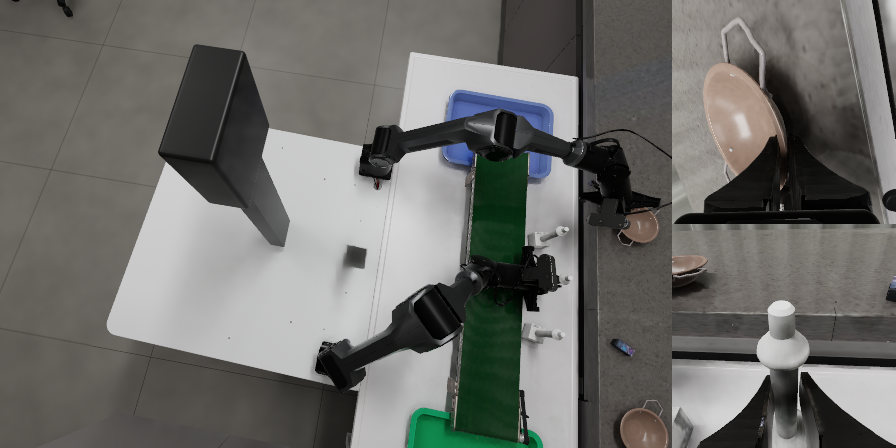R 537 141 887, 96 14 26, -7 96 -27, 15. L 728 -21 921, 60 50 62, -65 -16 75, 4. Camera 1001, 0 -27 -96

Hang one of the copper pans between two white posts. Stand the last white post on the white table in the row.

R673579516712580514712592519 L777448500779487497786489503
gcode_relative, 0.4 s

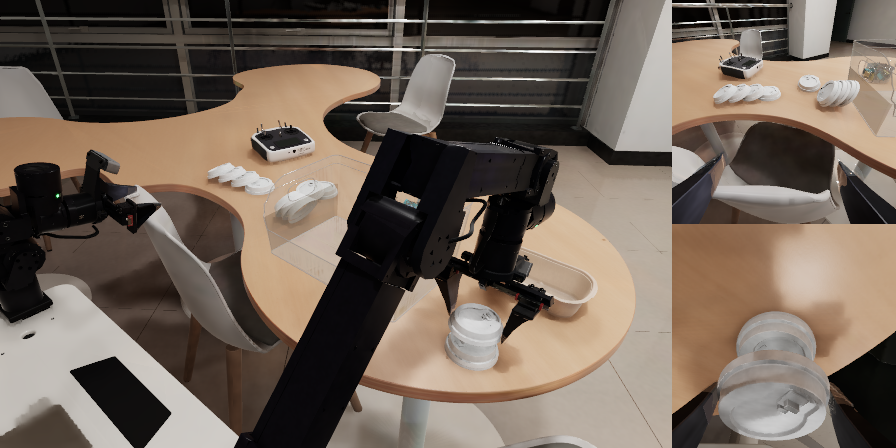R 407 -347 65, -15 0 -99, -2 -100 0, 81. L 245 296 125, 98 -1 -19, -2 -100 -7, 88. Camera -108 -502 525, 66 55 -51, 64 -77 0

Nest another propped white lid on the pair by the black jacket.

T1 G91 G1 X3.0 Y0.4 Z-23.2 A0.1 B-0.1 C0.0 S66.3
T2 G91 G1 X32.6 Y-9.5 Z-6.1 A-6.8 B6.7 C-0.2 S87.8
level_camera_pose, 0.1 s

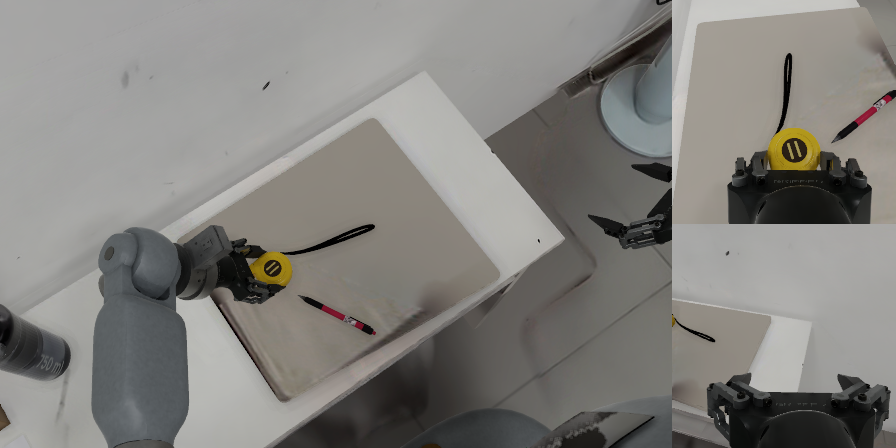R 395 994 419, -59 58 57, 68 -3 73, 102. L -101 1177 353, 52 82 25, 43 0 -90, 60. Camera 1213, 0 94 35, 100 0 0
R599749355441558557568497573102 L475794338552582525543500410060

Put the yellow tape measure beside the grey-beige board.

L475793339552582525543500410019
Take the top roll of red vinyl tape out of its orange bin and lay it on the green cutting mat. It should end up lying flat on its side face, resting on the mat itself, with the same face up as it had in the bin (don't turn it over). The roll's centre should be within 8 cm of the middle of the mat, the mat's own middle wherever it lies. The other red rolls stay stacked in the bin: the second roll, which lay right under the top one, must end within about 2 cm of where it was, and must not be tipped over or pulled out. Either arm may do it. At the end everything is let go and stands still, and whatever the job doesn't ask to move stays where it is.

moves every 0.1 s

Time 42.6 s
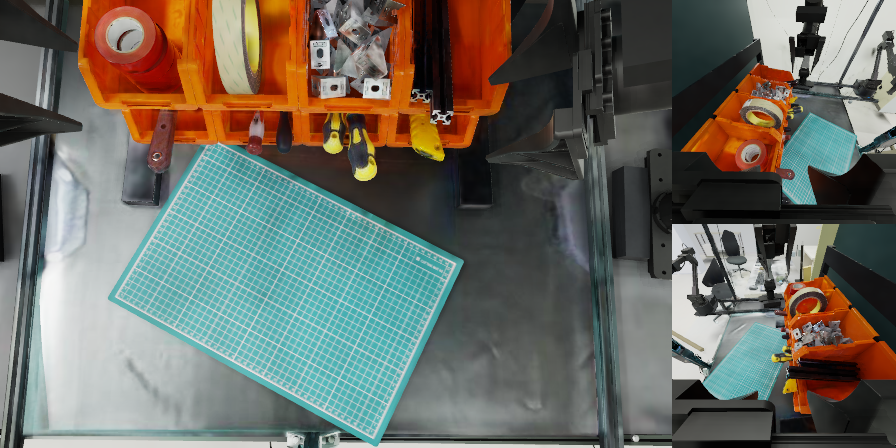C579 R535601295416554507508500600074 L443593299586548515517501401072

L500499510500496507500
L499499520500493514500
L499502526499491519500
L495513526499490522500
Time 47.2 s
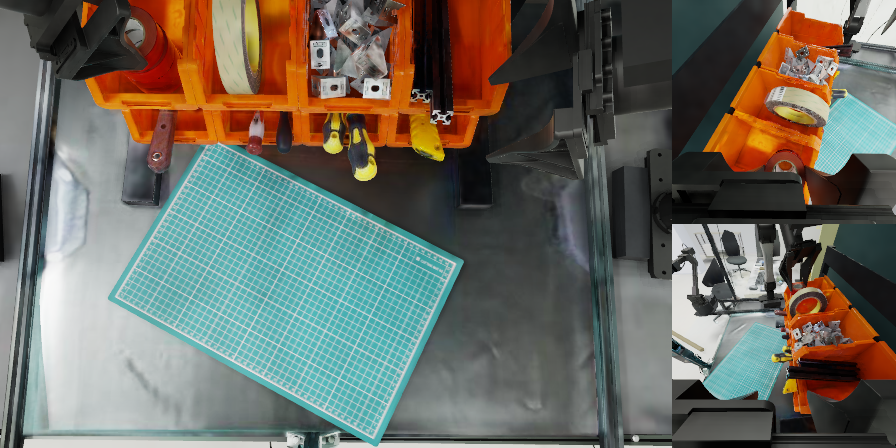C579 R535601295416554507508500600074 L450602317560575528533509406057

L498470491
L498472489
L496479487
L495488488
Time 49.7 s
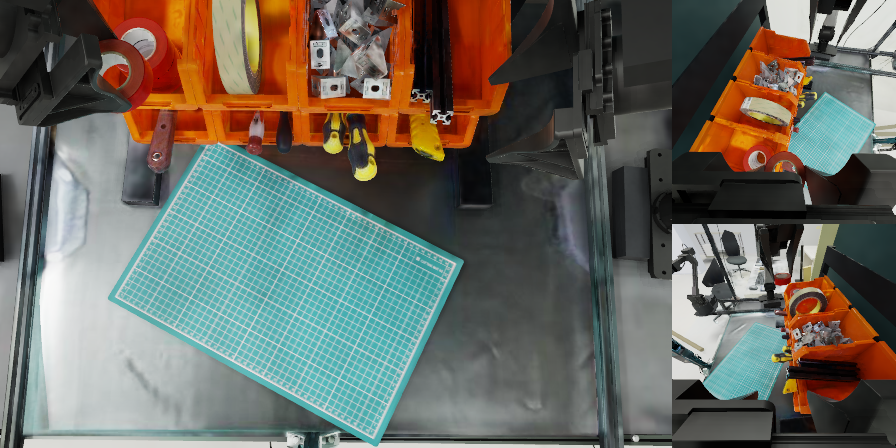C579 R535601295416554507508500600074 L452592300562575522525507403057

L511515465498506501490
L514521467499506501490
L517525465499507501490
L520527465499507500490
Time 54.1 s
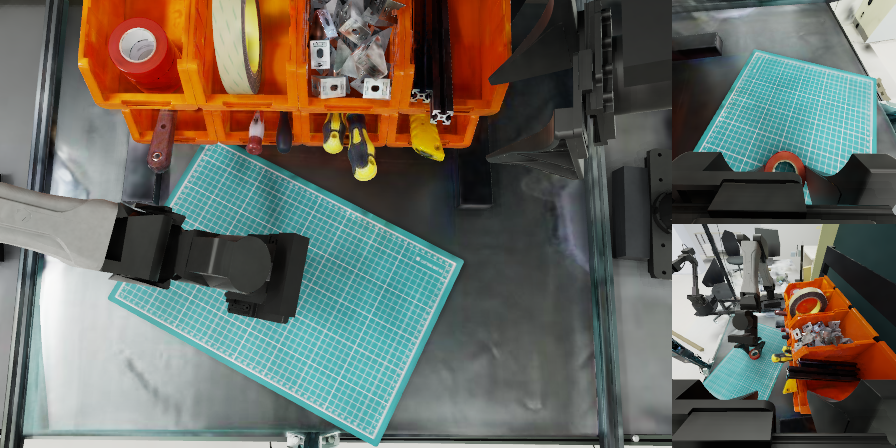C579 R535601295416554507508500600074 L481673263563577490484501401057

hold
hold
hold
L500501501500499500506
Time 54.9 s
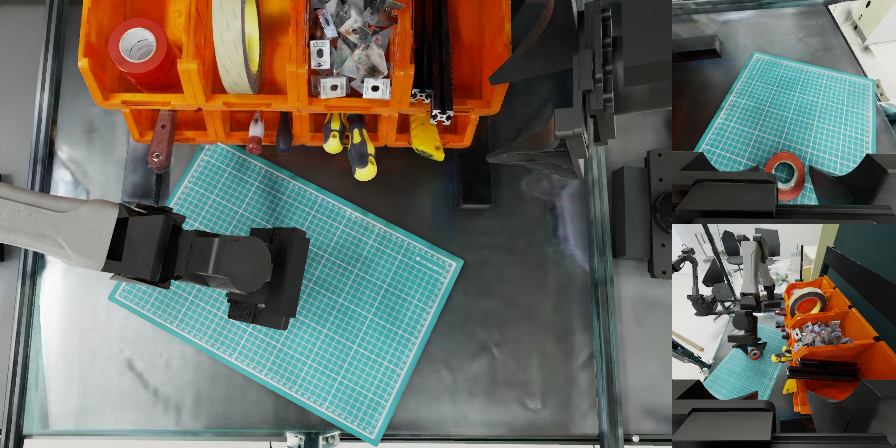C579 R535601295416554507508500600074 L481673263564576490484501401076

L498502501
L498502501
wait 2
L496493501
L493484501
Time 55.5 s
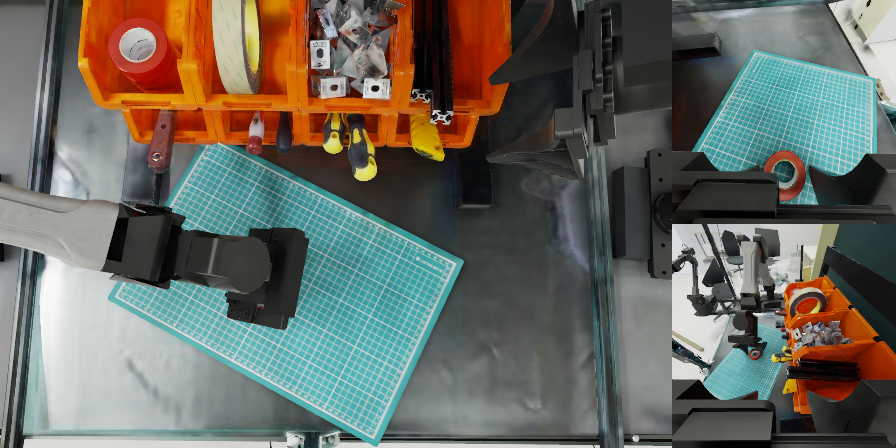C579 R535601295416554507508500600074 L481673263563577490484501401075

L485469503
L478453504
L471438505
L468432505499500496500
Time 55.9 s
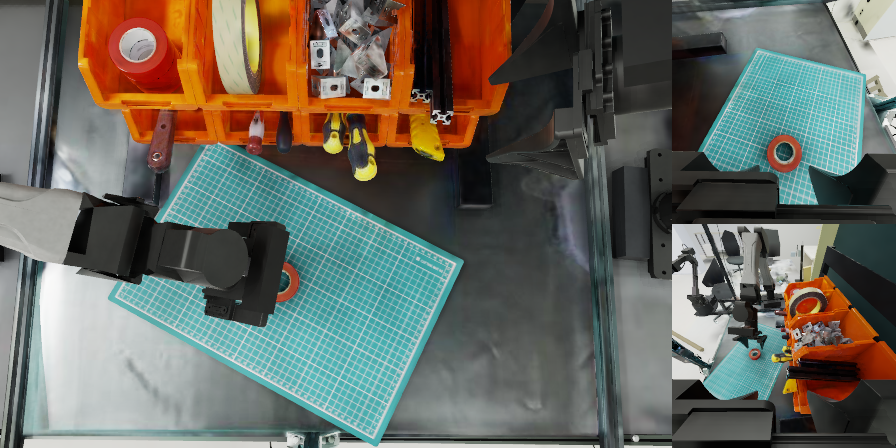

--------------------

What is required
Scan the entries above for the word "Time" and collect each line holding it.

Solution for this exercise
Time 42.6 s
Time 47.2 s
Time 49.7 s
Time 54.1 s
Time 54.9 s
Time 55.5 s
Time 55.9 s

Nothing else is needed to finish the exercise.